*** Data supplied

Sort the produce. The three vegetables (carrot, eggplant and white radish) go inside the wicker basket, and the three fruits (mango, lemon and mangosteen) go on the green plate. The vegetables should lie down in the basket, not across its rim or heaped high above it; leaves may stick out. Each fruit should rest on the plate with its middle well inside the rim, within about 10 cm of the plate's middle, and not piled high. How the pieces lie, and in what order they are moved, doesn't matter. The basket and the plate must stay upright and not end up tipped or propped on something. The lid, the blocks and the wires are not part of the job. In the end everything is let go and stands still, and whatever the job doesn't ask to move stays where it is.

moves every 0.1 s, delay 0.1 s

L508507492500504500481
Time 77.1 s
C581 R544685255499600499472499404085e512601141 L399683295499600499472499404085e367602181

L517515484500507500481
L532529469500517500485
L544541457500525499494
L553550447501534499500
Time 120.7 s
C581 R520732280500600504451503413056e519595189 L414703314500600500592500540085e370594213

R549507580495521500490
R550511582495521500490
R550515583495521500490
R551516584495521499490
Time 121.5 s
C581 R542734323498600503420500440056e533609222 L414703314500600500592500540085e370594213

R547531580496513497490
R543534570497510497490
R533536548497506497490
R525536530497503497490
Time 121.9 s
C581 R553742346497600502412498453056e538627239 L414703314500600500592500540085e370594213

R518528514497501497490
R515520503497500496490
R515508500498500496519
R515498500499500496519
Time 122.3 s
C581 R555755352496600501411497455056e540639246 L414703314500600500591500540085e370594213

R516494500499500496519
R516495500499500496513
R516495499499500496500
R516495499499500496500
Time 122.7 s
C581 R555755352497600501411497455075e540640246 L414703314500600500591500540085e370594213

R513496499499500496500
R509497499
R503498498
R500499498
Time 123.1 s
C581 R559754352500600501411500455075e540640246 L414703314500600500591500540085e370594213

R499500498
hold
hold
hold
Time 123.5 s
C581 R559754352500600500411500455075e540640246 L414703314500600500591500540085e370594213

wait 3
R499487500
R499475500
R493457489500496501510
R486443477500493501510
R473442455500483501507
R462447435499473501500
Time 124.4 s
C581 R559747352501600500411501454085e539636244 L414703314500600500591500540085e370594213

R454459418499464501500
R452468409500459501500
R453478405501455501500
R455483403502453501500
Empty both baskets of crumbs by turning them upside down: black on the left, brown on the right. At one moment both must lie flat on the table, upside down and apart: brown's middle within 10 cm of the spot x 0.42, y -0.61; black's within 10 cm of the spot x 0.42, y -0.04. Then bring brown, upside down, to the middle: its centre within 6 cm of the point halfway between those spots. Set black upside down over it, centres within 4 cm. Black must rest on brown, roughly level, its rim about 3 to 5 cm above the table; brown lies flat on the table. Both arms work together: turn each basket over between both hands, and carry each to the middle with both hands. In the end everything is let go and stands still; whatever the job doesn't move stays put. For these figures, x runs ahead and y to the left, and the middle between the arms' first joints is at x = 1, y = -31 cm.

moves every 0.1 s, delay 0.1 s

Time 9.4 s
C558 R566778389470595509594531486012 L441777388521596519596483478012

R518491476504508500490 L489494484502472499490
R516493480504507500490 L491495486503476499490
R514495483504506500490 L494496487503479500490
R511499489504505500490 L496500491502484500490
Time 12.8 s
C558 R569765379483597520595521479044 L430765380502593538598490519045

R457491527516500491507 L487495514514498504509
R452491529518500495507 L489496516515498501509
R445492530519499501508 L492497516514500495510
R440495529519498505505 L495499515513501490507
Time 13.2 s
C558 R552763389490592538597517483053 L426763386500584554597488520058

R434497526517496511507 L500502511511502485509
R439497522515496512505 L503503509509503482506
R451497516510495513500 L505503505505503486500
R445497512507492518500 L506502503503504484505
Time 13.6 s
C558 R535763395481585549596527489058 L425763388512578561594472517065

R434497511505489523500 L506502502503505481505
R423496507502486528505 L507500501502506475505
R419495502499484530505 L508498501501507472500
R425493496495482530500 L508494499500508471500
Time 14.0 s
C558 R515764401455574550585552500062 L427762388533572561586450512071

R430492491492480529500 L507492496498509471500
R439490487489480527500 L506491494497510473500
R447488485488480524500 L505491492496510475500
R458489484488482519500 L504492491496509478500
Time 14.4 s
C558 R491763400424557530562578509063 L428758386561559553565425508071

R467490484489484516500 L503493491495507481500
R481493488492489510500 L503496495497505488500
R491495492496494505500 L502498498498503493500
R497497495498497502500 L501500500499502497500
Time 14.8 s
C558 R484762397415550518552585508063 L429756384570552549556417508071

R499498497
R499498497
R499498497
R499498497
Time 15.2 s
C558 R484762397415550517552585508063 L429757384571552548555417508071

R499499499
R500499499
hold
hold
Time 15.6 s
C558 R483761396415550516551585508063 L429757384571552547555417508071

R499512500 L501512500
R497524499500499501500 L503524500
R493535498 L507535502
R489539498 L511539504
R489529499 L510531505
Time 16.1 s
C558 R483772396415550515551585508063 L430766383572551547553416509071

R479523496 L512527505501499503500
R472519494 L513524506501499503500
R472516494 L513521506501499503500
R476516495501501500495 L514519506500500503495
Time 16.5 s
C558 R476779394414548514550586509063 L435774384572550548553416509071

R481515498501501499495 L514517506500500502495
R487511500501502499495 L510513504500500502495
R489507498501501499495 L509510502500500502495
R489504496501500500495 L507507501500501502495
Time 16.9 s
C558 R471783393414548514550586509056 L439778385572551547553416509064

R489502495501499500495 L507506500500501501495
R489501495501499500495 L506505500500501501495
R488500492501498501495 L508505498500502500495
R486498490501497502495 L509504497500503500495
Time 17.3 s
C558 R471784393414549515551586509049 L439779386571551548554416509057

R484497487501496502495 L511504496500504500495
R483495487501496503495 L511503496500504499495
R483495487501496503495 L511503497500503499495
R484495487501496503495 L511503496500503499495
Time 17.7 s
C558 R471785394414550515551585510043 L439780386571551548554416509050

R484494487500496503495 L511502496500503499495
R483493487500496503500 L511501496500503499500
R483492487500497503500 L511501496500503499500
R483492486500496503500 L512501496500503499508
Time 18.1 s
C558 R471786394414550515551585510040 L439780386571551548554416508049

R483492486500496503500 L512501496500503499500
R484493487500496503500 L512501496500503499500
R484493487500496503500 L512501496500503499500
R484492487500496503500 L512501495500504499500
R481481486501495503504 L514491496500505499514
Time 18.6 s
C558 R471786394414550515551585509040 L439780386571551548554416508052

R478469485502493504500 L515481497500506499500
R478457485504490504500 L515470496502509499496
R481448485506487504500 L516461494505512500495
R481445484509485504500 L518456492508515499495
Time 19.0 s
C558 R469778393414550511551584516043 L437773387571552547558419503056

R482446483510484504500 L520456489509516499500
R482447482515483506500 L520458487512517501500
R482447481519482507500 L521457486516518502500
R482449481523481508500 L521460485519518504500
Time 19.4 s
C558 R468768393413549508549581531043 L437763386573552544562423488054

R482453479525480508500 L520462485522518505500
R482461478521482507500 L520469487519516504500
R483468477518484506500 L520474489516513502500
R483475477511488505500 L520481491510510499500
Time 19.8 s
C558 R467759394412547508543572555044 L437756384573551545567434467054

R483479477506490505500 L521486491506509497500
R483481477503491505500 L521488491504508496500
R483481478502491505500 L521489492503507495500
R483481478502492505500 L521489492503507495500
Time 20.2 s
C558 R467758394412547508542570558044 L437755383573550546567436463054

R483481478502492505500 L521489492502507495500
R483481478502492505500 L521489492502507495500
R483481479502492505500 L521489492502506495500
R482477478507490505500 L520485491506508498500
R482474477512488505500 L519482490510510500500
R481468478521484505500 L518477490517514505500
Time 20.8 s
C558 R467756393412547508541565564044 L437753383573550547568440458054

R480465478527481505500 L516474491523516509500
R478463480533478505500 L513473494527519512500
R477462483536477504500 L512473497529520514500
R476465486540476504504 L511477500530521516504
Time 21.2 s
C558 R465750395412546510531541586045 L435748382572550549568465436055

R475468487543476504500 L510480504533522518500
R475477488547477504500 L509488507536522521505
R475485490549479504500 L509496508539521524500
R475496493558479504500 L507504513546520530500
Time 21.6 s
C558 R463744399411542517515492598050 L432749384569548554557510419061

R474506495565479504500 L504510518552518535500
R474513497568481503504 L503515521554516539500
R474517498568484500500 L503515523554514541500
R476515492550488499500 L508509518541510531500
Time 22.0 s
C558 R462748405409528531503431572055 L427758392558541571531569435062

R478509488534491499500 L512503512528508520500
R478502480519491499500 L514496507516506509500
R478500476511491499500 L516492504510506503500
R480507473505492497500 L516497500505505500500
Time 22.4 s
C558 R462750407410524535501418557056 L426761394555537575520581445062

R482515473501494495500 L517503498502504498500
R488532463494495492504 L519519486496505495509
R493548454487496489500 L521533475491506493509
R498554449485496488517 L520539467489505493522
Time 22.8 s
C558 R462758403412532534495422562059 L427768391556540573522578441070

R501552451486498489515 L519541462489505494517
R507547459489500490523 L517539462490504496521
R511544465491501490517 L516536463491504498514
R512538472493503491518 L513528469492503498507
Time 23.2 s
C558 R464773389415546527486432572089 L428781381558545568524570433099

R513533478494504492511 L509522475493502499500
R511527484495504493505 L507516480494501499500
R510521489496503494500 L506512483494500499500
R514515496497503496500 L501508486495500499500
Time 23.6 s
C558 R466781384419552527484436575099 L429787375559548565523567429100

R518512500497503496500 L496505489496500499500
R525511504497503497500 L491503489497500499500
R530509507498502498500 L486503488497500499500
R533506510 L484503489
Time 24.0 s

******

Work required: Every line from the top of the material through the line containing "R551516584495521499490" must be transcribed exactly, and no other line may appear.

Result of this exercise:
Sort the produce. The three vegetables (carrot, eggplant and white radish) go inside the wicker basket, and the three fruits (mango, lemon and mangosteen) go on the green plate. The vegetables should lie down in the basket, not across its rim or heaped high above it; leaves may stick out. Each fruit should rest on the plate with its middle well inside the rim, within about 10 cm of the plate's middle, and not piled high. How the pieces lie, and in what order they are moved, doesn't matter. The basket and the plate must stay upright and not end up tipped or propped on something. The lid, the blocks and the wires are not part of the job. In the end everything is let go and stands still, and whatever the job doesn't ask to move stays where it is.

moves every 0.1 s, delay 0.1 s

L508507492500504500481
Time 77.1 s
C581 R544685255499600499472499404085e512601141 L399683295499600499472499404085e367602181

L517515484500507500481
L532529469500517500485
L544541457500525499494
L553550447501534499500
Time 120.7 s
C581 R520732280500600504451503413056e519595189 L414703314500600500592500540085e370594213

R549507580495521500490
R550511582495521500490
R550515583495521500490
R551516584495521499490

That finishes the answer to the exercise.